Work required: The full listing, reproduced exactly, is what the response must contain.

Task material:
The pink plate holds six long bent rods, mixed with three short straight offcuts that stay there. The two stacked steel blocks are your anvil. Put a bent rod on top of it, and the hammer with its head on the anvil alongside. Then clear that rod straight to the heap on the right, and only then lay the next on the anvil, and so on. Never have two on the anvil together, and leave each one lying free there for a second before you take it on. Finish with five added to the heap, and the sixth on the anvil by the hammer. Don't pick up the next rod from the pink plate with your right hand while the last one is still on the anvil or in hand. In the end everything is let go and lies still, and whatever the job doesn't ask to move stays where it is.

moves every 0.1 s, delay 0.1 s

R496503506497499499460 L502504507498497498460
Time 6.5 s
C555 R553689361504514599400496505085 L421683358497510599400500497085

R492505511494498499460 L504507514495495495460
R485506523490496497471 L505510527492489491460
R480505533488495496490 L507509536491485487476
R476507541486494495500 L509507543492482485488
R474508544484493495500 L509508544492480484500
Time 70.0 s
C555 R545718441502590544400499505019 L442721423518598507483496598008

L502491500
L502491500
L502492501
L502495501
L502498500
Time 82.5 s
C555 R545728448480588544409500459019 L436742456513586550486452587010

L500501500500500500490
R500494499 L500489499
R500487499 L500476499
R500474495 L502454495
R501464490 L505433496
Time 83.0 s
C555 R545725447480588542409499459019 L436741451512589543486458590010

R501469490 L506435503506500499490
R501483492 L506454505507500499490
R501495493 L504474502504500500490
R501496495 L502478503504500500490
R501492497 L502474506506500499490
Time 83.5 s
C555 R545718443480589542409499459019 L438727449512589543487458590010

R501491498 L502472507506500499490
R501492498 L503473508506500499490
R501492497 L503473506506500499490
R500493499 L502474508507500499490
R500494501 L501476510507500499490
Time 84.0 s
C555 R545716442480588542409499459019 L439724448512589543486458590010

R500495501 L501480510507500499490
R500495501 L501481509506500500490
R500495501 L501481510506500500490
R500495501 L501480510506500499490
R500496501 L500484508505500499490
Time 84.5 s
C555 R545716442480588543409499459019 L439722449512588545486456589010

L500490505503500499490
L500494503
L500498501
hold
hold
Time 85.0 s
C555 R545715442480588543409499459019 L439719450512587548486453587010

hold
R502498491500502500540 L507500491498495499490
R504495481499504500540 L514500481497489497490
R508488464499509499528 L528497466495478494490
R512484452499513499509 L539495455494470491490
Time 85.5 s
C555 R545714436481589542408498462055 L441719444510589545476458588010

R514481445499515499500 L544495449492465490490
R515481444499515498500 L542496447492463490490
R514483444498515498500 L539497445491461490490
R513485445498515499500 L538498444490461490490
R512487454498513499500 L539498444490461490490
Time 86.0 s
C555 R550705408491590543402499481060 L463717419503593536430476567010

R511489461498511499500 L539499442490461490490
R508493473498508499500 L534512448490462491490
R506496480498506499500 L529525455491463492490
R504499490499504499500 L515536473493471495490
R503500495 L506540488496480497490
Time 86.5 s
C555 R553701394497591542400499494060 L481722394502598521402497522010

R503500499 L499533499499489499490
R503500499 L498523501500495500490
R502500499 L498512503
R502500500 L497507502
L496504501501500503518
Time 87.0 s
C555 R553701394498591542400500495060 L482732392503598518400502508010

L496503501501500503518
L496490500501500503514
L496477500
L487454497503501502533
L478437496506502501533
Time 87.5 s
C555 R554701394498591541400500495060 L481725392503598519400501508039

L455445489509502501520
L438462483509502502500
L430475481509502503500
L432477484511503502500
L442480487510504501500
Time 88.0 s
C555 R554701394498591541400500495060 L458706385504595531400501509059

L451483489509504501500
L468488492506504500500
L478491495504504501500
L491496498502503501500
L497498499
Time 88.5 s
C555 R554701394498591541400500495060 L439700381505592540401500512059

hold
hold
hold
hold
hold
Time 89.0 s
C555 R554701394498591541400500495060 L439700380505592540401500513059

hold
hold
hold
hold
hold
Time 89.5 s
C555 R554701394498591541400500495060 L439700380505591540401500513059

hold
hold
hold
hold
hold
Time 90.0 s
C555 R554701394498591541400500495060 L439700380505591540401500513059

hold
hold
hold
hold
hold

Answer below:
The pink plate holds six long bent rods, mixed with three short straight offcuts that stay there. The two stacked steel blocks are your anvil. Put a bent rod on top of it, and the hammer with its head on the anvil alongside. Then clear that rod straight to the heap on the right, and only then lay the next on the anvil, and so on. Never have two on the anvil together, and leave each one lying free there for a second before you take it on. Finish with five added to the heap, and the sixth on the anvil by the hammer. Don't pick up the next rod from the pink plate with your right hand while the last one is still on the anvil or in hand. In the end everything is let go and lies still, and whatever the job doesn't ask to move stays where it is.

moves every 0.1 s, delay 0.1 s

R496503506497499499460 L502504507498497498460
Time 6.5 s
C555 R553689361504514599400496505085 L421683358497510599400500497085

R492505511494498499460 L504507514495495495460
R485506523490496497471 L505510527492489491460
R480505533488495496490 L507509536491485487476
R476507541486494495500 L509507543492482485488
R474508544484493495500 L509508544492480484500
Time 70.0 s
C555 R545718441502590544400499505019 L442721423518598507483496598008

L502491500
L502491500
L502492501
L502495501
L502498500
Time 82.5 s
C555 R545728448480588544409500459019 L436742456513586550486452587010

L500501500500500500490
R500494499 L500489499
R500487499 L500476499
R500474495 L502454495
R501464490 L505433496
Time 83.0 s
C555 R545725447480588542409499459019 L436741451512589543486458590010

R501469490 L506435503506500499490
R501483492 L506454505507500499490
R501495493 L504474502504500500490
R501496495 L502478503504500500490
R501492497 L502474506506500499490
Time 83.5 s
C555 R545718443480589542409499459019 L438727449512589543487458590010

R501491498 L502472507506500499490
R501492498 L503473508506500499490
R501492497 L503473506506500499490
R500493499 L502474508507500499490
R500494501 L501476510507500499490
Time 84.0 s
C555 R545716442480588542409499459019 L439724448512589543486458590010

R500495501 L501480510507500499490
R500495501 L501481509506500500490
R500495501 L501481510506500500490
R500495501 L501480510506500499490
R500496501 L500484508505500499490
Time 84.5 s
C555 R545716442480588543409499459019 L439722449512588545486456589010

L500490505503500499490
L500494503
L500498501
hold
hold
Time 85.0 s
C555 R545715442480588543409499459019 L439719450512587548486453587010

hold
R502498491500502500540 L507500491498495499490
R504495481499504500540 L514500481497489497490
R508488464499509499528 L528497466495478494490
R512484452499513499509 L539495455494470491490
Time 85.5 s
C555 R545714436481589542408498462055 L441719444510589545476458588010

R514481445499515499500 L544495449492465490490
R515481444499515498500 L542496447492463490490
R514483444498515498500 L539497445491461490490
R513485445498515499500 L538498444490461490490
R512487454498513499500 L539498444490461490490
Time 86.0 s
C555 R550705408491590543402499481060 L463717419503593536430476567010

R511489461498511499500 L539499442490461490490
R508493473498508499500 L534512448490462491490
R506496480498506499500 L529525455491463492490
R504499490499504499500 L515536473493471495490
R503500495 L506540488496480497490
Time 86.5 s
C555 R553701394497591542400499494060 L481722394502598521402497522010

R503500499 L499533499499489499490
R503500499 L498523501500495500490
R502500499 L498512503
R502500500 L497507502
L496504501501500503518
Time 87.0 s
C555 R553701394498591542400500495060 L482732392503598518400502508010

L496503501501500503518
L496490500501500503514
L496477500
L487454497503501502533
L478437496506502501533
Time 87.5 s
C555 R554701394498591541400500495060 L481725392503598519400501508039

L455445489509502501520
L438462483509502502500
L430475481509502503500
L432477484511503502500
L442480487510504501500
Time 88.0 s
C555 R554701394498591541400500495060 L458706385504595531400501509059

L451483489509504501500
L468488492506504500500
L478491495504504501500
L491496498502503501500
L497498499
Time 88.5 s
C555 R554701394498591541400500495060 L439700381505592540401500512059

hold
hold
hold
hold
hold
Time 89.0 s
C555 R554701394498591541400500495060 L439700380505592540401500513059

hold
hold
hold
hold
hold
Time 89.5 s
C555 R554701394498591541400500495060 L439700380505591540401500513059

hold
hold
hold
hold
hold
Time 90.0 s
C555 R554701394498591541400500495060 L439700380505591540401500513059

hold
hold
hold
hold
hold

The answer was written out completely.